Crude oil prices are approaching $77 per barrel.
Spot rates for the largest crude oil tankers from the Persian Gulf to China have increased by 50% in the past week due to heightened Middle East tensions. Despite threats by Iran to close the crucial Strait of Hormuz, major container lines continue sailing through the region.
Rates for ultra-large crude carriers (VLCCs) on the Middle East Gulf to the Far East were already rising even before the United States bombed Iran’s nuclear facilities on June 21.
The rate for a 270,000-metric ton tanker surged by 22 points, approximately 50%, on the Worldscale (WS) global index, reaching around 75 points from a baseline of 100. This translates to a roundtrip time charter equivalent (TCE) of over $57,000 per day, as reported in published sources.
That rate was approximately $21,000 per day as of June 11.
Crude oil futures reached $76.42 on Sunday, up from the previous close of $73.84.

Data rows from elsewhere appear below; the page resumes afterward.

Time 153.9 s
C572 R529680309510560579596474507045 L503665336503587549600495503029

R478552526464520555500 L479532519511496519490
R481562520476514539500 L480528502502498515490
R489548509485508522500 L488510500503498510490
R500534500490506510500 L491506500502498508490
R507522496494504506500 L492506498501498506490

The Iranian parliament approved a measure on Sunday to close the Strait of Hormuz, the narrow waterway connecting the Gulf to the Arabian Sea and global shipping lanes. Approximately 17 million barrels per day, or one-fourth of the world’s production, pass through this waterway annually, according to the Strauss Center for International Security and Law at the University of Texas.

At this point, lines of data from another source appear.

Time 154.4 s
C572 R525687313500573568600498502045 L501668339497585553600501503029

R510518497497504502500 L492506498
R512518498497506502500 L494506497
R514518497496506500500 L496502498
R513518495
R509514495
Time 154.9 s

On Sunday, U.S. Secretary of State Marco Rubio urged China, the largest buyer of Iranian oil, to prevent Tehran from closing the strait.
A closure would require approval from Iran’s security regime, which last occurred in 1984.
Gulf nations, which collectively account for 2-3% of annual global container volumes, are closely monitoring the situation. Maersk, a Danish shipping line, issued an advisory stating that they are closely monitoring the situation, particularly considering the U.S. involvement in the conflict. While sailing through the Strait of Hormuz continues, Maersk is prepared to re-evaluate its strategy based on available information. Additionally, they are continuously monitoring the security risk to their vessels in the region and are ready to take necessary operational actions.
French-based CMA CGM also reported that shipping activities are proceeding normally in the area, and their operations and logistics chains remain unchanged. They emphasized their commitment to ensuring full service coverage across all routes and ports of call.